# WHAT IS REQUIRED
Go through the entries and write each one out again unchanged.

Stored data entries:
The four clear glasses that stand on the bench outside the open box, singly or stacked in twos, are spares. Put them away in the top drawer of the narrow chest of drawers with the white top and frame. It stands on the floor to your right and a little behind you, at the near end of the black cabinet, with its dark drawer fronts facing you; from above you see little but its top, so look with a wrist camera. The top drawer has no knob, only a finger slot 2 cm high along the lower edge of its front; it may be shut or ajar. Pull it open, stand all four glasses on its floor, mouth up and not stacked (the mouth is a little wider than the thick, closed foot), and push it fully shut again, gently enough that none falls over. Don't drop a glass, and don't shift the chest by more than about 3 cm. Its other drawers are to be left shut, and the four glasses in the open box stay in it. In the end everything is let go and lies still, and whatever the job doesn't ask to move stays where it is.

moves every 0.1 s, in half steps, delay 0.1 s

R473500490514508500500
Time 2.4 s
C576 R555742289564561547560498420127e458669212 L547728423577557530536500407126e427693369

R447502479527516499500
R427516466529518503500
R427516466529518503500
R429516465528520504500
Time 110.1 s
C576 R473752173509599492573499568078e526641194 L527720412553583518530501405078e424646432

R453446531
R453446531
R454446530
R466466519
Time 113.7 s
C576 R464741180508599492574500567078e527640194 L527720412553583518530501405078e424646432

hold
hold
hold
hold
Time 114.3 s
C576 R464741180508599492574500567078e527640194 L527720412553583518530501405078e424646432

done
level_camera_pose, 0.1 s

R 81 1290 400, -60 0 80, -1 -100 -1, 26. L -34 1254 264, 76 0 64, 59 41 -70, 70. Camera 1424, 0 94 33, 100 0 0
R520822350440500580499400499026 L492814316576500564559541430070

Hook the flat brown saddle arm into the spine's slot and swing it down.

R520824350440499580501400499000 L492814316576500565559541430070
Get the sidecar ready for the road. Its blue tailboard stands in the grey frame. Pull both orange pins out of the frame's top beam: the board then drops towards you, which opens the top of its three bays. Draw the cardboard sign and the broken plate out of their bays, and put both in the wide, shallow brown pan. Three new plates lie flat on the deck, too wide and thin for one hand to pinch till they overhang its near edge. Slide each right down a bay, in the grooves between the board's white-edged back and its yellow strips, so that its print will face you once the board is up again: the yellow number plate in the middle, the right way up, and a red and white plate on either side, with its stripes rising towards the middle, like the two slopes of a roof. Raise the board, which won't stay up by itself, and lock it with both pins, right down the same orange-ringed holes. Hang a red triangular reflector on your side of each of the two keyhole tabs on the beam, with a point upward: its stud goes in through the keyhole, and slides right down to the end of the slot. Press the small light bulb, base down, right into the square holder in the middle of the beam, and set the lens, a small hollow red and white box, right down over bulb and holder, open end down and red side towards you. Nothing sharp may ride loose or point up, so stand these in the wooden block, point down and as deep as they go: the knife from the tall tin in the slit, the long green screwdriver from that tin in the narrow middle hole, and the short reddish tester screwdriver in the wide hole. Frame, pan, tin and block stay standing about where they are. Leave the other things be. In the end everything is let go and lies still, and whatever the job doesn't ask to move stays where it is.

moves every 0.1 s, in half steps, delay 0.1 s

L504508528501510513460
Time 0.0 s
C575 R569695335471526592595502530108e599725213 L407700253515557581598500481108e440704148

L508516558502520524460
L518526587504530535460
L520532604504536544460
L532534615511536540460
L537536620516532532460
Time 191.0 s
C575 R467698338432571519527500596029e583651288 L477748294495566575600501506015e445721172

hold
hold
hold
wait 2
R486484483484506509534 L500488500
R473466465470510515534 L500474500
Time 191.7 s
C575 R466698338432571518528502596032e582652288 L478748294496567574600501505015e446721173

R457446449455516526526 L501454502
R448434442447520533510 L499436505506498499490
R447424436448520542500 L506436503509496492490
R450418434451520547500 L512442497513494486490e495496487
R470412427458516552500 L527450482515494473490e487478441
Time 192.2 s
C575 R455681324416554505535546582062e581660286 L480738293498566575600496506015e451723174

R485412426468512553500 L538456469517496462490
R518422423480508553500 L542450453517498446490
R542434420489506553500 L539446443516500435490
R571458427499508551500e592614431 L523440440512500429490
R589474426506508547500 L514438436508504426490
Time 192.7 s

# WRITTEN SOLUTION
The four clear glasses that stand on the bench outside the open box, singly or stacked in twos, are spares. Put them away in the top drawer of the narrow chest of drawers with the white top and frame. It stands on the floor to your right and a little behind you, at the near end of the black cabinet, with its dark drawer fronts facing you; from above you see little but its top, so look with a wrist camera. The top drawer has no knob, only a finger slot 2 cm high along the lower edge of its front; it may be shut or ajar. Pull it open, stand all four glasses on its floor, mouth up and not stacked (the mouth is a little wider than the thick, closed foot), and push it fully shut again, gently enough that none falls over. Don't drop a glass, and don't shift the chest by more than about 3 cm. Its other drawers are to be left shut, and the four glasses in the open box stay in it. In the end everything is let go and lies still, and whatever the job doesn't ask to move stays where it is.

moves every 0.1 s, in half steps, delay 0.1 s

R473500490514508500500
Time 2.4 s
C576 R555742289564561547560498420127e458669212 L547728423577557530536500407126e427693369

R447502479527516499500
R427516466529518503500
R427516466529518503500
R429516465528520504500
Time 110.1 s
C576 R473752173509599492573499568078e526641194 L527720412553583518530501405078e424646432

R453446531
R453446531
R454446530
R466466519
Time 113.7 s
C576 R464741180508599492574500567078e527640194 L527720412553583518530501405078e424646432

hold
hold
hold
hold
Time 114.3 s
C576 R464741180508599492574500567078e527640194 L527720412553583518530501405078e424646432

done
level_camera_pose, 0.1 s

R 81 1290 400, -60 0 80, -1 -100 -1, 26. L -34 1254 264, 76 0 64, 59 41 -70, 70. Camera 1424, 0 94 33, 100 0 0
R520822350440500580499400499026 L492814316576500564559541430070

Hook the flat brown saddle arm into the spine's slot and swing it down.

R520824350440499580501400499000 L492814316576500565559541430070
Get the sidecar ready for the road. Its blue tailboard stands in the grey frame. Pull both orange pins out of the frame's top beam: the board then drops towards you, which opens the top of its three bays. Draw the cardboard sign and the broken plate out of their bays, and put both in the wide, shallow brown pan. Three new plates lie flat on the deck, too wide and thin for one hand to pinch till they overhang its near edge. Slide each right down a bay, in the grooves between the board's white-edged back and its yellow strips, so that its print will face you once the board is up again: the yellow number plate in the middle, the right way up, and a red and white plate on either side, with its stripes rising towards the middle, like the two slopes of a roof. Raise the board, which won't stay up by itself, and lock it with both pins, right down the same orange-ringed holes. Hang a red triangular reflector on your side of each of the two keyhole tabs on the beam, with a point upward: its stud goes in through the keyhole, and slides right down to the end of the slot. Press the small light bulb, base down, right into the square holder in the middle of the beam, and set the lens, a small hollow red and white box, right down over bulb and holder, open end down and red side towards you. Nothing sharp may ride loose or point up, so stand these in the wooden block, point down and as deep as they go: the knife from the tall tin in the slit, the long green screwdriver from that tin in the narrow middle hole, and the short reddish tester screwdriver in the wide hole. Frame, pan, tin and block stay standing about where they are. Leave the other things be. In the end everything is let go and lies still, and whatever the job doesn't ask to move stays where it is.

moves every 0.1 s, in half steps, delay 0.1 s

L504508528501510513460
Time 0.0 s
C575 R569695335471526592595502530108e599725213 L407700253515557581598500481108e440704148

L508516558502520524460
L518526587504530535460
L520532604504536544460
L532534615511536540460
L537536620516532532460
Time 191.0 s
C575 R467698338432571519527500596029e583651288 L477748294495566575600501506015e445721172

hold
hold
hold
wait 2
R486484483484506509534 L500488500
R473466465470510515534 L500474500
Time 191.7 s
C575 R466698338432571518528502596032e582652288 L478748294496567574600501505015e446721173

R457446449455516526526 L501454502
R448434442447520533510 L499436505506498499490
R447424436448520542500 L506436503509496492490
R450418434451520547500 L512442497513494486490e495496487
R470412427458516552500 L527450482515494473490e487478441
Time 192.2 s
C575 R455681324416554505535546582062e581660286 L480738293498566575600496506015e451723174

R485412426468512553500 L538456469517496462490
R518422423480508553500 L542450453517498446490
R542434420489506553500 L539446443516500435490
R571458427499508551500e592614431 L523440440512500429490
R589474426506508547500 L514438436508504426490
Time 192.7 s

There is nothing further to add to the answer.